Richard Cooke

Personal information
- Full name: Richard Edward Cooke
- Date of birth: 4 September 1965 (age 60)
- Place of birth: Islington, England
- Height: 5 ft 6 in (1.68 m)
- Position: Winger

Youth career
- –: Tottenham Hotspur

Senior career*
- Years: Team / Apps / (Gls)
- 1983–1987: Tottenham Hotspur / 11 / (2)
- 1986: → Birmingham City / 5 / (0)
- 1987–1989: AFC Bournemouth / 72 / (15)
- 1989–1991: Luton Town / 17 / (1)
- 1991–1993: AFC Bournemouth / 53 / (2)

International career
- 1983: England U17 / 4 / (1)
- 1982–1984: England U18 / 4 / (1)
- 1985: England U19 / 3 / (0)
- 1985: England U20 / 3 / (0)
- 1986: England U21 / 1 / (0)

= Richard Cooke (footballer) =

English footballer (born 1965)

Richard Edward Cooke (born 4 September 1965) is an English former footballer who played as a winger in the Football League for Tottenham Hotspur, Birmingham City, AFC Bournemouth and Luton Town. He was capped by England at under-age levels including once for the under-21s.
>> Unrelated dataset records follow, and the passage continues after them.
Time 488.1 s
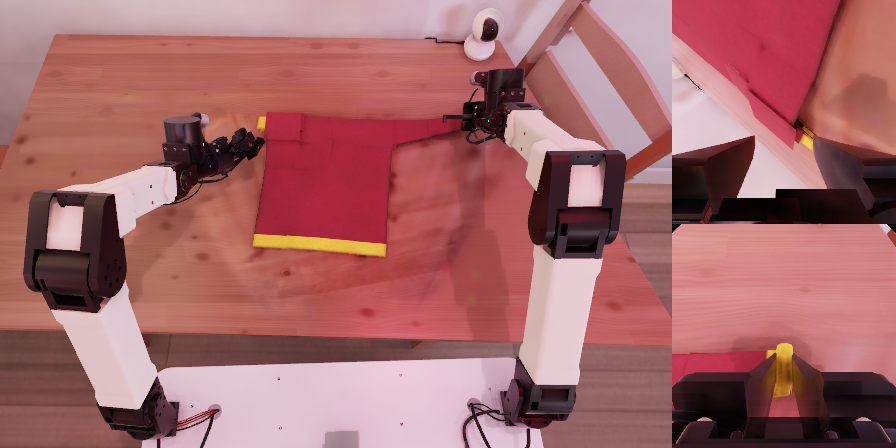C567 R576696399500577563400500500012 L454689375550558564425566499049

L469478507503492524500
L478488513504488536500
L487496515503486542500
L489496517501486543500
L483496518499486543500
Cooke played for Tottenham Hotspur as an apprentice, and played some first team games. He scored on his debut in November 1983 in an away win at Kenilworth Road versus Luton Town. He was an unused substitute in the 1984 UEFA Cup Final first leg. He later transferred to Luton Town and AFC Bournemouth, where he ended his career. He suffered a knee injury during a game versus Leyton Orient which subsequently ended his playing career. He went on to work as a London taxi driver.